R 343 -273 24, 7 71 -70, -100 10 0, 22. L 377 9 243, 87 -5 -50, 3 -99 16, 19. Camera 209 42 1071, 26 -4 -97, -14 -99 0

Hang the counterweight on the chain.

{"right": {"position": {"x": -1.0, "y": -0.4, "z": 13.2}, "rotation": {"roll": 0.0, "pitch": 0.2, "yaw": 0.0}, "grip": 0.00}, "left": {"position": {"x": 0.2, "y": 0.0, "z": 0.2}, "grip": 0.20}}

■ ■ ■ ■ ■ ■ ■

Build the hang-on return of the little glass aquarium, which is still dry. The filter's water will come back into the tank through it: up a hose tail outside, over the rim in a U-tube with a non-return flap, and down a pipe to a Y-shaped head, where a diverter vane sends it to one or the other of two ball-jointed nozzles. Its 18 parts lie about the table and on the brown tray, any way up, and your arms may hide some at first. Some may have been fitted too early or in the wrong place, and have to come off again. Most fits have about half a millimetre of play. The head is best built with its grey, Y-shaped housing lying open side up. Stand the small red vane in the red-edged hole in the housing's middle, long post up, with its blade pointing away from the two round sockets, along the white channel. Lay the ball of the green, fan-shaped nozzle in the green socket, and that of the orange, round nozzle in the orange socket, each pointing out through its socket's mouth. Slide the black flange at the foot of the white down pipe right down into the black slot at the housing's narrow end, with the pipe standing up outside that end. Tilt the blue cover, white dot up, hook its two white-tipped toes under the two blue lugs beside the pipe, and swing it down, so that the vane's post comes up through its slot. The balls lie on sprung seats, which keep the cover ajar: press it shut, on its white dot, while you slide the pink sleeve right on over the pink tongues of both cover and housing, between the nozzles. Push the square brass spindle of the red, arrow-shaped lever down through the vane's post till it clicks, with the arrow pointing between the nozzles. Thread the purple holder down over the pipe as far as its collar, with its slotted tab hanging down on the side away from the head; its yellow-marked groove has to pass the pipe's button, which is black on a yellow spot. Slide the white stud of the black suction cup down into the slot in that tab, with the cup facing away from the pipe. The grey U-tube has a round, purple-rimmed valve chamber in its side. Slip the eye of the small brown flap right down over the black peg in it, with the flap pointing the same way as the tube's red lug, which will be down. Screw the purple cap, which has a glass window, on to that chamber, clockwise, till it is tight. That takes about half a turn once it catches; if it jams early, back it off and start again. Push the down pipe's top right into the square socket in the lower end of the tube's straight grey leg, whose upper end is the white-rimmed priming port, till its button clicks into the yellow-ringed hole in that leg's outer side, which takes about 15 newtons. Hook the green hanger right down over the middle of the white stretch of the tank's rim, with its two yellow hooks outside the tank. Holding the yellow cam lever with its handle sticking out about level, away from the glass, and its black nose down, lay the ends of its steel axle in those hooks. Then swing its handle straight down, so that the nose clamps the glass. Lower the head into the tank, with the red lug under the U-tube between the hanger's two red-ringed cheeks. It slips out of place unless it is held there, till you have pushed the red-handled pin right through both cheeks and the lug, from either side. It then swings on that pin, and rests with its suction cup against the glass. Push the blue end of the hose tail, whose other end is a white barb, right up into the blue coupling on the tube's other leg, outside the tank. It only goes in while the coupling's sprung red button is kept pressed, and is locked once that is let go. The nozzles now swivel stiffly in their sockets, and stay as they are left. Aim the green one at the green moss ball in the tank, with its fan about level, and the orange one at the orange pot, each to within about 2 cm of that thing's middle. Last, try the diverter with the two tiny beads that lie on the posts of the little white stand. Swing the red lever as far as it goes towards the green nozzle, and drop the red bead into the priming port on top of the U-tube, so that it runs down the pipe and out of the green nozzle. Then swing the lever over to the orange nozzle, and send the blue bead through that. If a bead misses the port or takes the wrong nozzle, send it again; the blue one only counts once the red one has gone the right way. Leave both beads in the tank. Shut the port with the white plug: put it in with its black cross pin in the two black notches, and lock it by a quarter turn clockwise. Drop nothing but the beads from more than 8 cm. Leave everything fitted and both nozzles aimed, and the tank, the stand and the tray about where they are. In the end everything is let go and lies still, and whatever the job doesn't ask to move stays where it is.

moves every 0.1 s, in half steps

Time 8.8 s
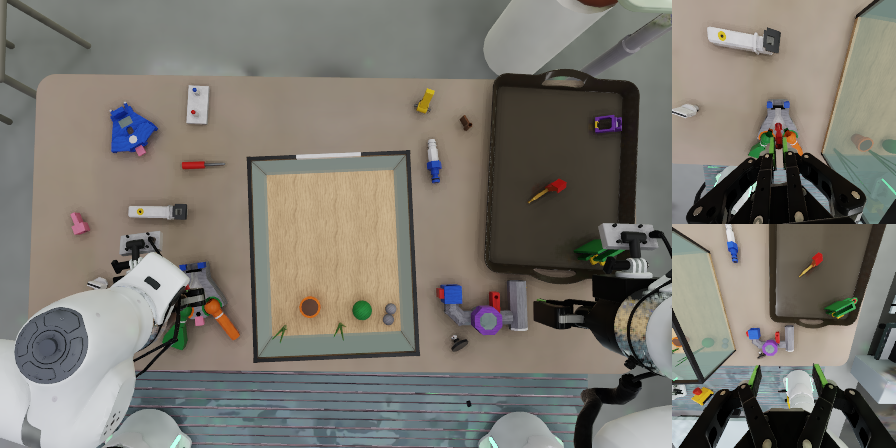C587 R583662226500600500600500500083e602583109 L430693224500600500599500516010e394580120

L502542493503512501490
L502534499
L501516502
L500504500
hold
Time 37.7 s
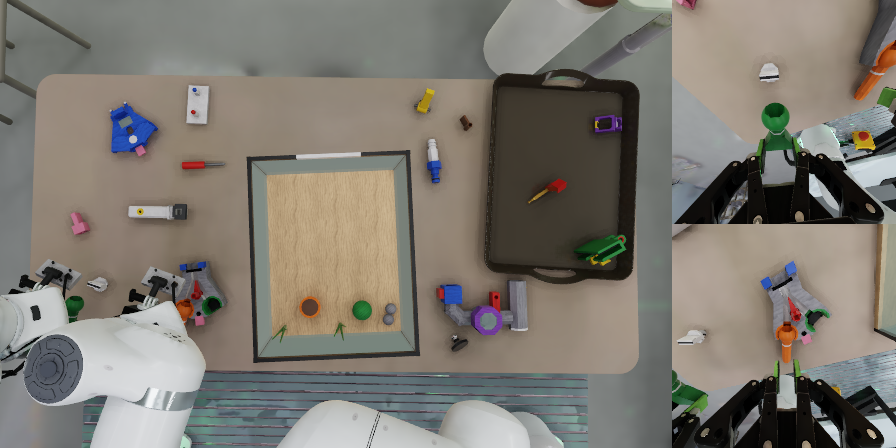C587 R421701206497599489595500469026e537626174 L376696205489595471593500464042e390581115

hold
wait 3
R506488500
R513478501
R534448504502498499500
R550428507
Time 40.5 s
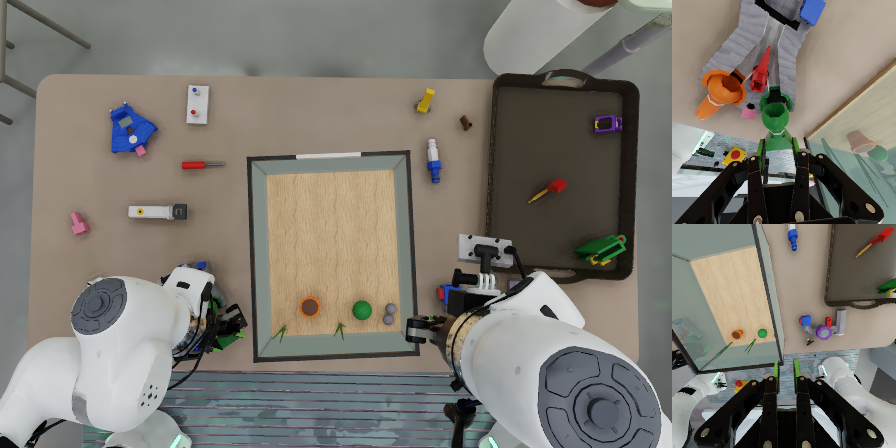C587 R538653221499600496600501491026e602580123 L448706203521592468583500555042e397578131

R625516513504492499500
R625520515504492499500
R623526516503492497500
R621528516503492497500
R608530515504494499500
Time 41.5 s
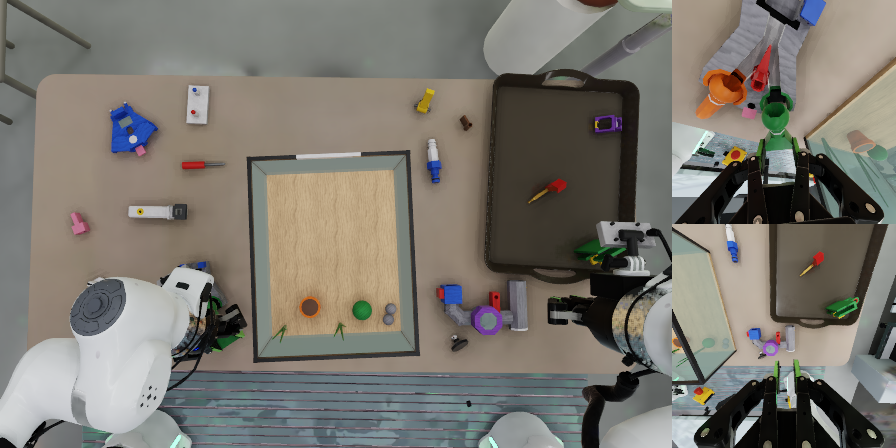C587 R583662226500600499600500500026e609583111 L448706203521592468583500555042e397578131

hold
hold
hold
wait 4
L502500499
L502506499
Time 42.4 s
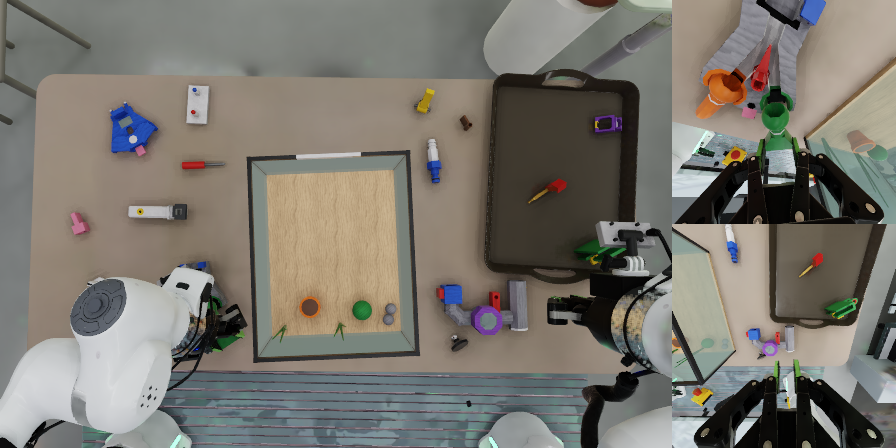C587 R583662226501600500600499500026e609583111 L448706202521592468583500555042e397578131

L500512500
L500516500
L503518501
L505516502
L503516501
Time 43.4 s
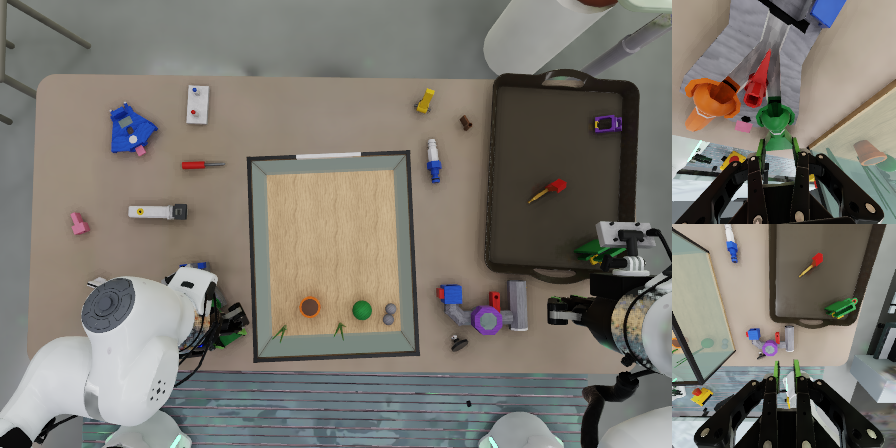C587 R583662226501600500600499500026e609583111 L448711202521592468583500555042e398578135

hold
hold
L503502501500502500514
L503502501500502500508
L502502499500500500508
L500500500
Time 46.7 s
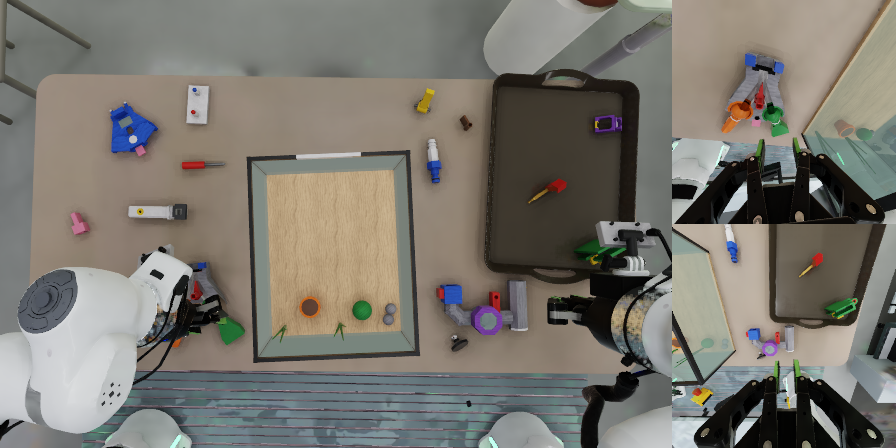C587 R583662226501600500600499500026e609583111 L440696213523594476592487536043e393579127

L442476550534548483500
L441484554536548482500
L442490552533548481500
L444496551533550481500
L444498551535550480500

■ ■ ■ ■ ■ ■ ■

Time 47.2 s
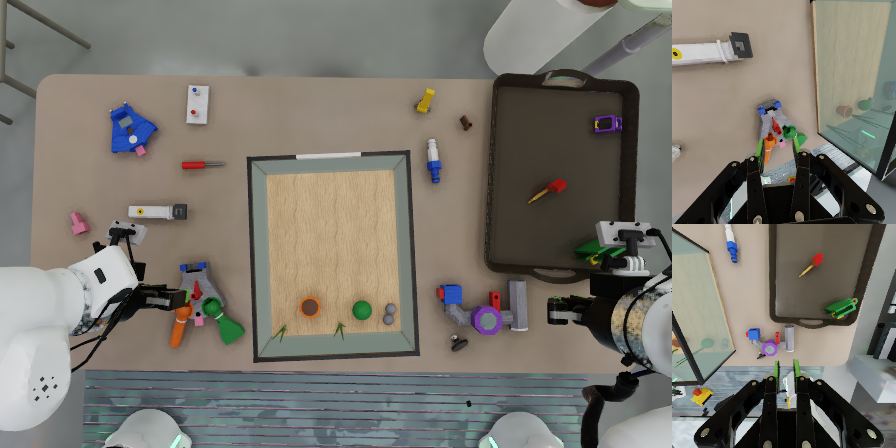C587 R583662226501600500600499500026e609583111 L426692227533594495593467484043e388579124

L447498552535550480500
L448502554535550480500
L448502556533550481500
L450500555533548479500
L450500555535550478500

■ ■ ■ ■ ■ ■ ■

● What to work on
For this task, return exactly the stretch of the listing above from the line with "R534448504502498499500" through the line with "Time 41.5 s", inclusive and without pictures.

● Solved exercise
R534448504502498499500
R550428507
Time 40.5 s
C587 R538653221499600496600501491026e602580123 L448706203521592468583500555042e397578131

R625516513504492499500
R625520515504492499500
R623526516503492497500
R621528516503492497500
R608530515504494499500
Time 41.5 s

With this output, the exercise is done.